Inspired by research conducted for his graduate degrees, notably his work at Michigan with the personal testimony of people living with AIDS in France, Dauge-Roth focused on the literature of survivors of the genocide — biographies, diaries, oral history and film.
It was his dissertation director at Michigan, Professor of Comparative Literature Ross Chambers, who articulated the idea that reading survivors’ literature can’t be a passive act: Listeners, Dauge-Roth learned, need to “develop a critical self-awareness regarding their own agency and inadequacy as they respond to survivors’ stories.”
As he created his Rwanda-based courses for Bates, Dauge-Roth drew on three consequential lessons from his graduate work. First, trauma causes what he calls a “fracture within the self,” a break between one’s pre- and post-trauma selves that must be negotiated.
Second, that negotiation is not just personal and internal, but social and cultural. Traumas such as AIDS or the Rwandan genocide become, or reflect, social preoccupations. So society dictates the terms of the discourse around them — often to the detriment of the traumatized, as in the bleak early years of the AIDS crisis, when sufferers were branded as “social parasites.”
“Third, I learned that testimonial literature forces on us a political discussion about the social representation of suffering and our civic role in its unfolding and aftermath,” Dauge-Roth said. Crucially, in the words of literature professor Antoine Compagnon, “what is at stake for us as readers is our willingness to be disturbed by, and ultimately transformed by, our encounter with another’s experience.”
As Dauge-Roth said in describing the Short Term course in Rwanda, his hope was to create “a space of encounter that would allow survivors to bear witness, on their own terms, and challenge us, their interlocutors, to explore what it means to be a listening community; and what responses we must forge as their painful histories are passed on to us.”

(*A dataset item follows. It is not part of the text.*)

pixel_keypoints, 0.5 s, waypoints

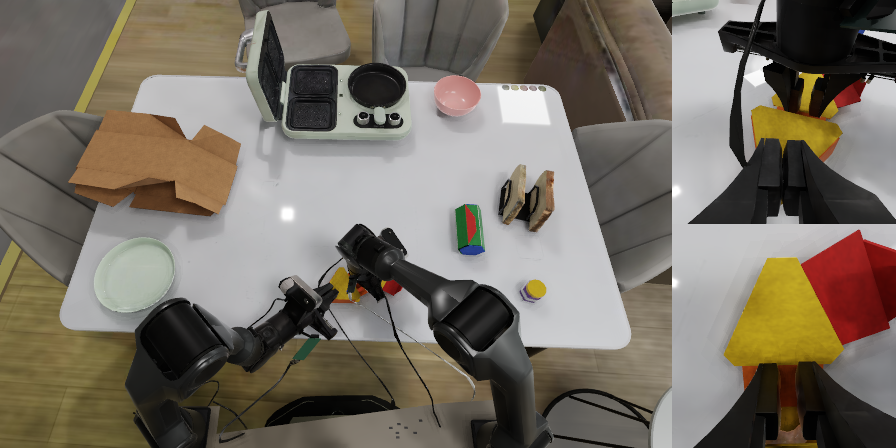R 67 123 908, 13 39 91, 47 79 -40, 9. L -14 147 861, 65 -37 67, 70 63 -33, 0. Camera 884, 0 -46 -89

So what does it take to be a listening community? Dauge-Roth offered three tenets (“I’m French — everything goes by threes,” he joked). First, it requires that we move past pity and compassion, “since these are just part of the strategy for maintaining the status quo.” Second, it means incorporating into our own histories the history of pain that we encounter.
Third, it means that listeners “see themselves as indirect witnesses, whose responsibility is to develop a critical self-awareness regarding their own agency and inadequacy as they respond to survivors’ stories. Learning with the survivors” — not merely from; a key distinction for Dauge-Roth — becomes an “ethical gesture” that makes possible reciprocal relationships between survivors’ histories and our own.
“These courses have taught me and my students,” he concluded, “that listening to testimonies bearing witness to the genocide questions both our willingness to confront disconcerting human behaviors and our sense of cultural hospitality — when hospitality is understood as a transformative interruption of one’s self.”
“Facing the disturbing experience of genocide demands that we identify what role we play, and ought to play differently, in the social recognition and circulation of the histories of pain that community partners share.”